2. Description of the Related Art As shown in FIG. 5, a capacitor connected to a transistor or the like as a circuit element of an IC is an oxide serving as a dielectric on a silicon substrate 51 which is a semiconductor substrate on which the connected transistor or the like is provided. A film 52 is provided, a polysilicon layer 53 serving as an upper electrode doped with impurities is provided thereon, and a metal layer 54 serving as an upper electrode terminal is provided above the polysilicon layer 53.

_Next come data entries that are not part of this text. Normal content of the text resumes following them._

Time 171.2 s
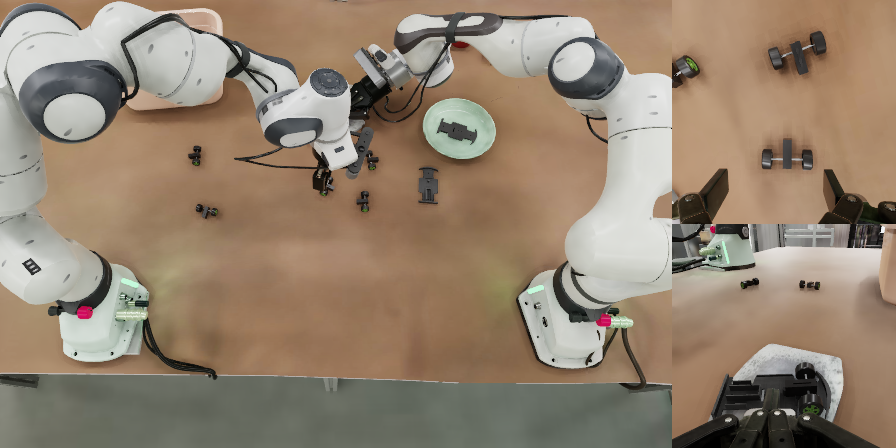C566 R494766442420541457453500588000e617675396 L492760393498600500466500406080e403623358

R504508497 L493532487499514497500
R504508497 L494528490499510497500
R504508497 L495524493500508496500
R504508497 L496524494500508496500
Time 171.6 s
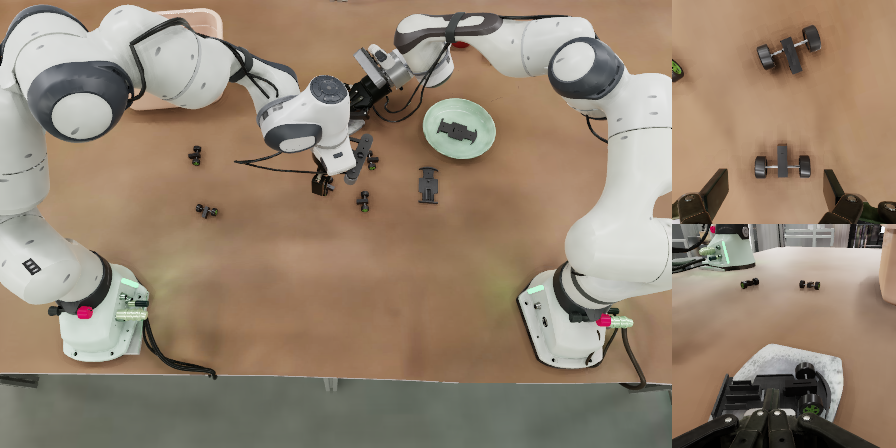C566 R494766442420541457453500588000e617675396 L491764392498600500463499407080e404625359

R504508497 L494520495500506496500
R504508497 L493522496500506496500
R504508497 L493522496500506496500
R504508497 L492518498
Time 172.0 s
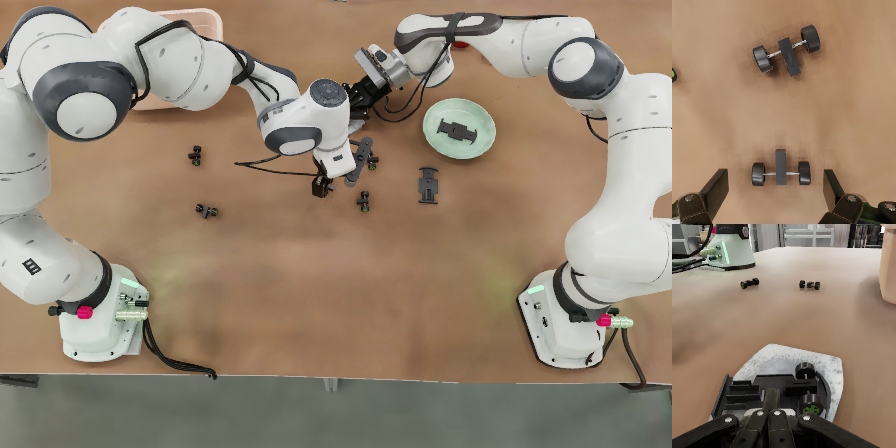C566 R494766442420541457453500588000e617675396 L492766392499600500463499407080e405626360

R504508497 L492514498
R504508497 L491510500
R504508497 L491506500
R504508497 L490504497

In a capacitor having this structure, one electrode portion is composed of a metal layer 54 and a polysilicon layer 53, and the other electrode is, for example, a silicon substrate 51 on which a collector of a transistor is formed. Connected with. The oxide film 52 is usually used as a dielectric material interposed between both electrodes of this capacitor in connection with other steps. Since the dielectric constant of the oxide film 52 is small, it is necessary to widen the area of the electrode or reduce the film thickness of the oxide film 52 in order to increase the capacitance. However, if the area of the electrode is widened, the capacitor element becomes large and the integration degree of the IC cannot be improved. Also, if the thickness of the oxide film 52 is reduced, the withstand voltage performance of the capacitor is reduced and discharge becomes easier, and at the same time,
At the manufacturing stage of IC, pinholes are easily generated in this oxide film, which lowers the reliability of IC, and the limit is about 30Å.

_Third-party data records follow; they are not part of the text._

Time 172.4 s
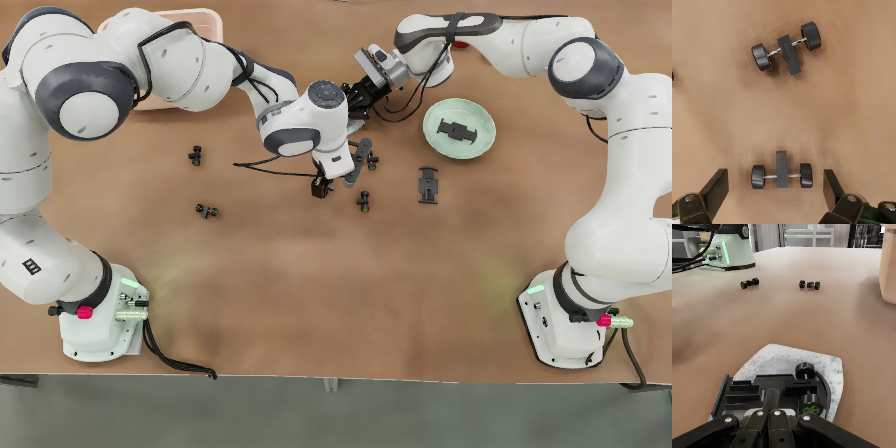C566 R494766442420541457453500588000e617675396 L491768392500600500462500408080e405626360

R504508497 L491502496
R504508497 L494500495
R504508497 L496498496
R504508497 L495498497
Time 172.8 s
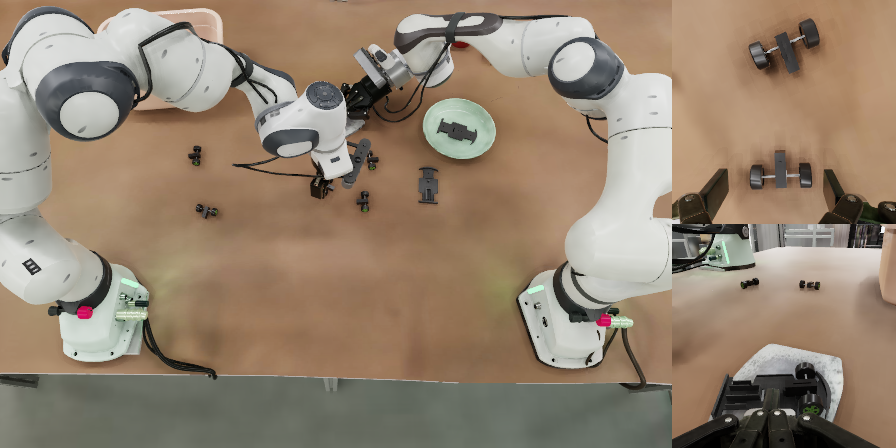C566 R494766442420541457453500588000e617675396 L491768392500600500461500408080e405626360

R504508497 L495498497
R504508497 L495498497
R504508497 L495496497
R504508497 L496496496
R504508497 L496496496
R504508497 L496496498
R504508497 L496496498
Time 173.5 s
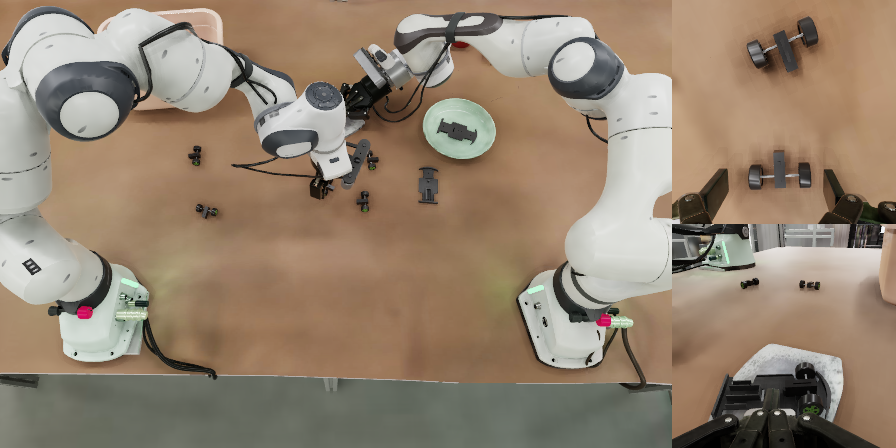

Further, since this capacitor uses the silicon substrate 51 as one of the electrodes, the stray capacitance tends to increase.
That is, there is a drawback in that an accurate capacitance cannot be obtained because of being easily influenced by other circuit elements on the silicon substrate 51.

[0005]

As described above, since the conventional capacitor uses the silicon substrate 51 as one of the electrodes, it is easily affected by electrical effects from other circuit elements, and the accurate capacitance as designed cannot be obtained. I can't. Further, since the silicon oxide film is used as the dielectric between the electrodes, there is a problem that the capacitance of the capacitor cannot be increased without increasing the surface area.

On the other hand, the capacitor is not directly provided on the surface of the semiconductor substrate on which the circuit element connected to the capacitor is formed, but the lower electrode, the silicon nitride film, or the like is formed at a place unrelated to the semiconductor circuit element such as a field insulating film. It may be possible to form a capacitor by laminating a dielectric film having a large dielectric constant and an upper electrode, but in the case of forming an electrode terminal connected to the lower electrode in order to connect the lower electrode to another circuit element, , The following problems occur. That is, after forming the contact hole, reflow is performed to improve the coverage (heat treatment is performed to smooth the corner portion of the contact hole), and then the oxide film formed on the lower electrode is removed to remove the fluorine. Although an etching treatment is performed with an acid or the like, these treatment liquids usually etch the silicon oxide film, but it is difficult to etch the silicon nitride film. Therefore, there is a problem in that the silicon nitride film has a protruding portion and the connection between the electrode wiring and the lower electrode becomes insufficient.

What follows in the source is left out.